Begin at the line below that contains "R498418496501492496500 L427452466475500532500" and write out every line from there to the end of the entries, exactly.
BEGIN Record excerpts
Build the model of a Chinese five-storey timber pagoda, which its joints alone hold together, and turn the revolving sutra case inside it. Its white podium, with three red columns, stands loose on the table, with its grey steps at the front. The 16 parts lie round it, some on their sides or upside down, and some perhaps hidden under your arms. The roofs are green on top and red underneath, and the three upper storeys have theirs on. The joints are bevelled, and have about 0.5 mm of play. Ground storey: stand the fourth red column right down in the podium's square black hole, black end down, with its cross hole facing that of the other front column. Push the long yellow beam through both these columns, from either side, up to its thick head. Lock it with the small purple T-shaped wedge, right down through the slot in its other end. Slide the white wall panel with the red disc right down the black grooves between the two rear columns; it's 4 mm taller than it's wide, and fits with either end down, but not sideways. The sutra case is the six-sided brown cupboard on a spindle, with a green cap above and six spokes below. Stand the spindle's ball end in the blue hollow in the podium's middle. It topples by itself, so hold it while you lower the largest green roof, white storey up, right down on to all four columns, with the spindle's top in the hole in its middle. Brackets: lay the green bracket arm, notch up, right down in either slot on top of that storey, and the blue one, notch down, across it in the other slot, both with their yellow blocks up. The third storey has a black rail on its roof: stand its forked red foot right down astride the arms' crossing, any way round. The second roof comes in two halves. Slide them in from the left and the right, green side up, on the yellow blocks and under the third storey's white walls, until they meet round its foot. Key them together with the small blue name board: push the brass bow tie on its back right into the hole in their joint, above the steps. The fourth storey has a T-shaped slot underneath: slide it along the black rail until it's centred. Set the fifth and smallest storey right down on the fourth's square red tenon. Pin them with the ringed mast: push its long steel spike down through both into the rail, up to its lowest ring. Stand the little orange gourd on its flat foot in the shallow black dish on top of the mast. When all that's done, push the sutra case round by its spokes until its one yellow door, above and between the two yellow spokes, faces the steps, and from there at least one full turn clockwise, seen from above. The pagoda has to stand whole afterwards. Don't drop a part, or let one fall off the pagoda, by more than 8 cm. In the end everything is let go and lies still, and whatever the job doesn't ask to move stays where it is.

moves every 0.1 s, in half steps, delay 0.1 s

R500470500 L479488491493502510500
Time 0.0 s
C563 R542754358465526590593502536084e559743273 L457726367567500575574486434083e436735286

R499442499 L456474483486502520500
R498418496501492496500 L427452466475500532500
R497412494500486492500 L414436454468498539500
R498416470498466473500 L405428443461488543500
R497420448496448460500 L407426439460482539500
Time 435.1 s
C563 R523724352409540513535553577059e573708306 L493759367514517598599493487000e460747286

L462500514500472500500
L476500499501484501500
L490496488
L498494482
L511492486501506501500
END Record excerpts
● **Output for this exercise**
R498418496501492496500 L427452466475500532500
R497412494500486492500 L414436454468498539500
R498416470498466473500 L405428443461488543500
R497420448496448460500 L407426439460482539500
Time 435.1 s
C563 R523724352409540513535553577059e573708306 L493759367514517598599493487000e460747286

L462500514500472500500
L476500499501484501500
L490496488
L498494482
L511492486501506501500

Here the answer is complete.